The stem cell injection resulted in 130 days of preserved vision in laboratory rats, which roughly equates to 16 years in humans.

Age-related macular degeneration affects upward of 15 million Americans. It occurs when the small central portion of the retina, known as the macula, deteriorates. The retina is the light-sensing nerve tissue at the back of the eye. Macular degeneration may also be caused by environmental factors, aging and a genetic predisposition.

When animal models with macular degeneration were injected with induced neural progenitor stem cells, which derive from the more commonly known induced pluripotent stem cells, healthy cells began to migrate around the retina and formed a protective layer. This protective layer prevented ongoing degeneration of the vital retinal cells responsible for vision.

Cedars-Sinai researchers in the Induced Pluripotent Stem Cell (iPSC) Core, directed by Dhruv Sareen, PhD, with support from the David and Janet Polak Foundation Stem Cell Core Laboratory, first converted adult human skin cells into powerful induced pluripotent stem cells (iPSC), which can be expanded indefinitely and then made into any cell of the human body.

In this study, these induced pluripotent stem cells were then directed toward a neural progenitor cell fate, known as induced neural progenitor stem cells, or iNPCs.

“These induced neural progenitor stem cells are a novel source of adult-derived cells which should have powerful effects on slowing down vision loss associated with macular degeneration,” said Clive Svendsen, PhD, director of the Board of Governors Regenerative Medicine Institute and contributing author to the study.

“Though additional pre-clinical data is needed, our institute is close to a time when we can offer adult stem cells as a promising source for personalized therapies for this and other human diseases.”

Next steps include testing the efficacy and safety of the stem cell injection in preclinical animal studies to provide information for applying for an investigational new drug. From there, clinical trials will be designed to test potential benefit in patients with later-stage age-related macular degeneration.

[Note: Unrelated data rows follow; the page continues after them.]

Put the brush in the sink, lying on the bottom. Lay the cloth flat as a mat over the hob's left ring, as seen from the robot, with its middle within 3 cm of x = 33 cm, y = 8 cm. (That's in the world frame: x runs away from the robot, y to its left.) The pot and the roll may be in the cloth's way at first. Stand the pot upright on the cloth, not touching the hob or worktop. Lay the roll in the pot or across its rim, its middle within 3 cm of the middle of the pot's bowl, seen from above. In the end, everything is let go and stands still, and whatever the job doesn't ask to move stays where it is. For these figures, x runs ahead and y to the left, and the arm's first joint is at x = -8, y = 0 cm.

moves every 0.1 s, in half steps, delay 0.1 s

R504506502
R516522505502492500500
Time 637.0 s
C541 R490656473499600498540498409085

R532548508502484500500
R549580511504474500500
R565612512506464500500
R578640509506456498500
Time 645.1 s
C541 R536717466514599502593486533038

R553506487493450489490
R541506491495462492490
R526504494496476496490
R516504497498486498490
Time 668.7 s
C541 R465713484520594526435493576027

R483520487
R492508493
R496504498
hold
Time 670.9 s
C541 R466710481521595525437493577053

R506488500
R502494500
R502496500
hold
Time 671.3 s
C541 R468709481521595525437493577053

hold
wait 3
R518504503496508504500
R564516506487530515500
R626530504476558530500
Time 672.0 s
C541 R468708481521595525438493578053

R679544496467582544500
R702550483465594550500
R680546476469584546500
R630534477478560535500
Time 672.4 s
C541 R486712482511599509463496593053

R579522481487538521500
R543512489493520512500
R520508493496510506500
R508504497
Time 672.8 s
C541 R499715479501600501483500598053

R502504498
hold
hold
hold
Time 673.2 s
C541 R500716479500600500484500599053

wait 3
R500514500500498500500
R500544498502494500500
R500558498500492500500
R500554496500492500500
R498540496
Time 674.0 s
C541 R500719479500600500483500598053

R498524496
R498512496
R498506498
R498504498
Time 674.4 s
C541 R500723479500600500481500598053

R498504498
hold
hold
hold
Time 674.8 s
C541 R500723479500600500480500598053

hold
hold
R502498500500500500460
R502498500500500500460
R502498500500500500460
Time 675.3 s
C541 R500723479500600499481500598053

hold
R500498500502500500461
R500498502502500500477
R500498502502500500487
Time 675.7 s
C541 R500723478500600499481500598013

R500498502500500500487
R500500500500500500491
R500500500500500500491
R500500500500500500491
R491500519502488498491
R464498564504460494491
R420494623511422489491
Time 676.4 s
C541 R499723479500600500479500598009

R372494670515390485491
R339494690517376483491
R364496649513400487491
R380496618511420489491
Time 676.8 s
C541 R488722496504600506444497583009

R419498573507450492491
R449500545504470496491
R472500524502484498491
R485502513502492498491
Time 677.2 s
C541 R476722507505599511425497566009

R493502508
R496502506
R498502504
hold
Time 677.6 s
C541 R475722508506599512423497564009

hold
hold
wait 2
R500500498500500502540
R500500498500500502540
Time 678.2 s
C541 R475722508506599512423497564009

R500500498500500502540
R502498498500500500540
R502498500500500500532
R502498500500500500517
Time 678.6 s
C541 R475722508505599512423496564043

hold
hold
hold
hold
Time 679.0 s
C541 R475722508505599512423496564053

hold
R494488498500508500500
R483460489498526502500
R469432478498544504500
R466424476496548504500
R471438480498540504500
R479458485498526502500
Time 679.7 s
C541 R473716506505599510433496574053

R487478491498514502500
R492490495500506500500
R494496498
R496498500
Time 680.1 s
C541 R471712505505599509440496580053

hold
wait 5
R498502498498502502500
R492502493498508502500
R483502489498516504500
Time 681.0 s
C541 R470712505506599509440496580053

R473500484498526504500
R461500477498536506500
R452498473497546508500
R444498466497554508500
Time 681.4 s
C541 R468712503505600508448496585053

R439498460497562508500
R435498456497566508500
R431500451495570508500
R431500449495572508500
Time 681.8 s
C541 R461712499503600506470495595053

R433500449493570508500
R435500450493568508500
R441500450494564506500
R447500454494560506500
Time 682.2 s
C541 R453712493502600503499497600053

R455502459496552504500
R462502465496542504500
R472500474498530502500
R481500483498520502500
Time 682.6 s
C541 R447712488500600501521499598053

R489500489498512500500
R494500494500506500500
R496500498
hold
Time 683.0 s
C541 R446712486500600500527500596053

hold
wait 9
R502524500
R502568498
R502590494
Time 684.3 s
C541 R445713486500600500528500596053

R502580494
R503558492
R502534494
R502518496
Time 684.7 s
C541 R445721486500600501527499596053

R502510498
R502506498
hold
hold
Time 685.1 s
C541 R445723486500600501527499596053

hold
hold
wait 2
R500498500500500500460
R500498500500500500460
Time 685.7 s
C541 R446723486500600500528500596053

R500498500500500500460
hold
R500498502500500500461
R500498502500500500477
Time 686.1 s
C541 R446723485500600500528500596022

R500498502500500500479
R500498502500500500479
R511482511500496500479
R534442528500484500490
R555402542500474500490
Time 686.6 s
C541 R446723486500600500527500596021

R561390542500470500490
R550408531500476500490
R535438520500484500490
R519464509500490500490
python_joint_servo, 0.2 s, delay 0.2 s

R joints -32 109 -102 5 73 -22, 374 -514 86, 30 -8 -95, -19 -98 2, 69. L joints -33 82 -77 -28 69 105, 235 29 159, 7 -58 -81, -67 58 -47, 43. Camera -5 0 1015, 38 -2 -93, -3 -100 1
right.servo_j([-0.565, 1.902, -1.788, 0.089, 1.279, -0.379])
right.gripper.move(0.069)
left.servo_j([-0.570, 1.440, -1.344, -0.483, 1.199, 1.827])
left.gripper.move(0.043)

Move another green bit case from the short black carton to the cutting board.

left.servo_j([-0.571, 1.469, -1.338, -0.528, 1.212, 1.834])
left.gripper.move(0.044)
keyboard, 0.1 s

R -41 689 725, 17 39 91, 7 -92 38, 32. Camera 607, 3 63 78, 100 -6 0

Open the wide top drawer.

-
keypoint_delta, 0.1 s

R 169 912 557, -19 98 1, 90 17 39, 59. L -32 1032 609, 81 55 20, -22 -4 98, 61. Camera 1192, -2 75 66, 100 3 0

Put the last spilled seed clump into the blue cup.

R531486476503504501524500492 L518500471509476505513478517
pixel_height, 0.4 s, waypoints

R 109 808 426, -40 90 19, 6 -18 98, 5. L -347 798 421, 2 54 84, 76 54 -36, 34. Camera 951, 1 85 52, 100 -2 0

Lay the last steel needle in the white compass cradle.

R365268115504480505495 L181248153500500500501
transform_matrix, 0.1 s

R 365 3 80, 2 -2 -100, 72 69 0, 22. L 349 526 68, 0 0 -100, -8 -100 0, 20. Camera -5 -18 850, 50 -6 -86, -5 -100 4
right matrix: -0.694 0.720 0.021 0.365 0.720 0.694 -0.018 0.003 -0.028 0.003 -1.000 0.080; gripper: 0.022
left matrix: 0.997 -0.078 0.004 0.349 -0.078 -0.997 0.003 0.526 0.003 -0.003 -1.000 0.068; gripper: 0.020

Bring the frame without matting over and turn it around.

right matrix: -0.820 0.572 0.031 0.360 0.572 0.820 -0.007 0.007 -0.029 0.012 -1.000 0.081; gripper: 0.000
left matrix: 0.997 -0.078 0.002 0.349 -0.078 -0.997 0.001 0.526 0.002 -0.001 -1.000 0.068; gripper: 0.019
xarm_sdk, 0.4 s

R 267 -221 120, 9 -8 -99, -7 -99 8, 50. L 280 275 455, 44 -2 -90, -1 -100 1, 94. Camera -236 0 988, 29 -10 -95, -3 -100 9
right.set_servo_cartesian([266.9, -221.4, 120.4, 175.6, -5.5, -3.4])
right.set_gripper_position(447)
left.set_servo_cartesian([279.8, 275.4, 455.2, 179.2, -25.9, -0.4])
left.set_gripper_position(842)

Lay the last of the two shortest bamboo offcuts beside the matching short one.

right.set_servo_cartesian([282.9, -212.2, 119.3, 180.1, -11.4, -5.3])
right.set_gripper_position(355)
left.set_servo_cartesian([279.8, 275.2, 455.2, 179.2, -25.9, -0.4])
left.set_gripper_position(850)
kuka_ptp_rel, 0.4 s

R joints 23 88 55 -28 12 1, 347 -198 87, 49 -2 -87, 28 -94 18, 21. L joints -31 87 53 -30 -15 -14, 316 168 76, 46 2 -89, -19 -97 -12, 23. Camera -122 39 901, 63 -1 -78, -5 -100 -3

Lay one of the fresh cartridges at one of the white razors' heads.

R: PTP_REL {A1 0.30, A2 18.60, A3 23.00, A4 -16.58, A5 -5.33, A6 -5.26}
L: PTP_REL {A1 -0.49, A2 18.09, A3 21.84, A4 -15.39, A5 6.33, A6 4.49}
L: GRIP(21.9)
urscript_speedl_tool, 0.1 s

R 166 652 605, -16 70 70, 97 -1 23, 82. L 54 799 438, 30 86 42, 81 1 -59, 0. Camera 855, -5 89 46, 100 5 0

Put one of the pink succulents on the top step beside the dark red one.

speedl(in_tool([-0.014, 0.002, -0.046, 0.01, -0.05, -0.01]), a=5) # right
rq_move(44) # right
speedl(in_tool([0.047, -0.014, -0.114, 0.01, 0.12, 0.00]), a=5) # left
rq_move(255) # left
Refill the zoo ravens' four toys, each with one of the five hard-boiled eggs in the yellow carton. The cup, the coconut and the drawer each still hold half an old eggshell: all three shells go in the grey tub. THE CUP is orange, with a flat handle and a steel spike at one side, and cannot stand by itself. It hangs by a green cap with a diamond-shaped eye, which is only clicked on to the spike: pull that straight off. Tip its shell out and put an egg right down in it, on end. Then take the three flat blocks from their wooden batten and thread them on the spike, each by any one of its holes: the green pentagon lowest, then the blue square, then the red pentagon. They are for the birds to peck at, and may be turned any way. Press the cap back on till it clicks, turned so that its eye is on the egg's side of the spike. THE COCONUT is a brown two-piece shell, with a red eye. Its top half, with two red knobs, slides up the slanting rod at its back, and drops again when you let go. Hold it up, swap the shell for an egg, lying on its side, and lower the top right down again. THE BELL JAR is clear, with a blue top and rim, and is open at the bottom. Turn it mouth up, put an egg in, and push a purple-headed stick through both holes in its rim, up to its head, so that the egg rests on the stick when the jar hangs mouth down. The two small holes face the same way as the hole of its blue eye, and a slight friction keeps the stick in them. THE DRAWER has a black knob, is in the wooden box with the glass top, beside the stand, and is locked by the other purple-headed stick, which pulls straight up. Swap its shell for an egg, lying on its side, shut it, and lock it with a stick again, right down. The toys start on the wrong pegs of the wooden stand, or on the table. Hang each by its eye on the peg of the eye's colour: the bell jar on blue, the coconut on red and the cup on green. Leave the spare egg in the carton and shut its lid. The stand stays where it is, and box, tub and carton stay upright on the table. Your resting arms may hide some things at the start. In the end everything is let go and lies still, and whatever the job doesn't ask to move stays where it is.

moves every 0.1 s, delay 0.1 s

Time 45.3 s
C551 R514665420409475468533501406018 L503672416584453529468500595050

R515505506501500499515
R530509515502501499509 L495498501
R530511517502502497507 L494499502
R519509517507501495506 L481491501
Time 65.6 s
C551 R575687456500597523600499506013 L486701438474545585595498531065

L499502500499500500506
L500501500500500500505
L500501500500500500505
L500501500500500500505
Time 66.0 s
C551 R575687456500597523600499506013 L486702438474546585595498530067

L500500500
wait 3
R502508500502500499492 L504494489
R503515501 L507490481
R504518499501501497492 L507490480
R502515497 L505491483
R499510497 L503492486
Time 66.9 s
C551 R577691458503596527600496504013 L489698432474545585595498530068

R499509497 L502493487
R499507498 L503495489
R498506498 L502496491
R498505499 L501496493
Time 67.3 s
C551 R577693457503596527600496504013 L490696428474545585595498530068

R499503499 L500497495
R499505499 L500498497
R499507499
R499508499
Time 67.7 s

Additional Cedars-Sinai authors include Dhruv Sareen, PhD; Yuchun Tsai, PhD; Bin Lu, MD, PhD; Benjamin Bakondi, PhD; Sergey Girman, PhD; and Anais Sahabian, PhD.

This work was supported by the Simon and Beathrice Apple Stem Cell Fund for Eye Research, the David and Janet Polak Foundation Stem Cell Core Laboratory; National Institutes of Health (R01 EY020488), Department of Defense (W81XWH-12-1-0617), Foundation Fighting Blindness and the Knights Templar Eye Foundation Inc.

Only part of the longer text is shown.